Question

In Hydrogen spectrum, the spectral line of Balmer series having lowest wavelength is:
A.${H_\alpha } - line$
B.${H_\beta } - line$
C.${H_\gamma } - line$
D.${H_\delta } - line$

Answer 1

Hint:We know that orbits have a different energy. These orbitals are K, L, M, etc and these have n values as 1, 2,3 …..etc. Some atoms have only 1 electron in its valence cell. It absorbs energy and jumps to higher energy levels. 2 of the examples can be hydrogen and sodium. Hydrogen has only 1 electron. Therefore, it gains energy and jumps to higher energy levels. It then comes back to the ground energy level or lower energy level and the wavelength of energy emitted during this is called the hydrogen spectrum

Complete step by step answer:
When an electron in a hydrogen atom jumps from a higher energy level to a lower energy level, the difference in energy of the 2 energy levels is emitted as a radiation of wavelength $\lambda $
There are different spectral series of the hydrogen atom. They are the Lyman series, Balmer series, Paschen series, etc
When the electron jumps from the outer orbit or the higher energy orbit to the second orbit ($n = 2$), the spectral lines formed are the Balmer series. The wavelength lies in the visible region.

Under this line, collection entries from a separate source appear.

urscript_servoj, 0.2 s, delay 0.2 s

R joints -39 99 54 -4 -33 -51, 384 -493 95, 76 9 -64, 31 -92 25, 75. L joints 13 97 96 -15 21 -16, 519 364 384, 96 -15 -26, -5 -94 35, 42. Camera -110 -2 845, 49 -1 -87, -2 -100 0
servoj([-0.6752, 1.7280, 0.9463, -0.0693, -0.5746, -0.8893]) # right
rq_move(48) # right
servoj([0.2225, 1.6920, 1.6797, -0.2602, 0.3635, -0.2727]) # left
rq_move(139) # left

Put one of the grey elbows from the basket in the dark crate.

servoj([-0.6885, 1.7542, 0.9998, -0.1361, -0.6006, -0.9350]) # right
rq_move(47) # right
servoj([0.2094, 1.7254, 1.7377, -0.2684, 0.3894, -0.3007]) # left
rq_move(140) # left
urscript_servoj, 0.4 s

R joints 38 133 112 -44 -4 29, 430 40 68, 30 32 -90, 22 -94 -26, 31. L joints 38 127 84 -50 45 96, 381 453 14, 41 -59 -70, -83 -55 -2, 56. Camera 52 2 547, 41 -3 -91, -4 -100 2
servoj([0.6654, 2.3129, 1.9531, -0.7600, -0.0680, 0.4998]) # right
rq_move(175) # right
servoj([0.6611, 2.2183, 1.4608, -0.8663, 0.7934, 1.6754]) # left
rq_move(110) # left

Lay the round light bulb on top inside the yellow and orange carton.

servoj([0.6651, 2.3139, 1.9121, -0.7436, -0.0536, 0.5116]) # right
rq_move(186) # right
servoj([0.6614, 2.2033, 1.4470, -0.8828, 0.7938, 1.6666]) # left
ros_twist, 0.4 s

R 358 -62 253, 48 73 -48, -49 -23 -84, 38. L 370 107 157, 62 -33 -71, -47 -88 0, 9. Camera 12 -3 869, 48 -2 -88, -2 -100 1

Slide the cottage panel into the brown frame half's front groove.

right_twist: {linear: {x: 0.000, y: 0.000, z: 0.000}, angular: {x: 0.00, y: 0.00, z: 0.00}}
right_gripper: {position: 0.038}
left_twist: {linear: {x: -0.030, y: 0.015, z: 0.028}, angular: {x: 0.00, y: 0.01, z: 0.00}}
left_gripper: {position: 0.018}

The first line in the series where the electron jumps from ${{n = 3}}$ to $n = 2$ is called the ${{{H}}_{{\alpha }}}{{ line}}$.
The second line in the series where the electron jumps from $n = 4$ to $n = 2$ is the ${H_\beta }{{ line}}$ and so on.
The wavenumber can be calculated by the Rydberg formula in which
$wavenumber = {R_H}\left[ {\dfrac{1}{{{2^2}}} - \dfrac{1}{{{n^2}}}} \right]$
${R_H}$ is the Rydberg constant.
We know that $Wavenumber = \dfrac{1}{\lambda }$ , wavenumber is inversely proportional to the wavelength.
From the above formula, we can say that as n increases the wavenumber also increases. Since wavelength is inversely proportional to the wavenumber, the wavelength decreases.
Here for $H\alpha (n = 3)$ , ${H_\beta }(n = 4)$ , ${H_\gamma }(n = 5)$ and ${H_\delta }(n = 6)$.
So we can say that wavelength is the lowest for ${H_\delta }(n = 6)$
The correct answer is option D.


Note:
The Lyman series is when the electrons from the outer orbital jumps to the $n = 1$ energy level. The wavelength emitted is in the ultraviolet region. The Paschen series is the line spectra obtained when the electron jumps from the outer orbitals to the $n = 3$ orbital of the Hydrogen atom. This is in the infrared region.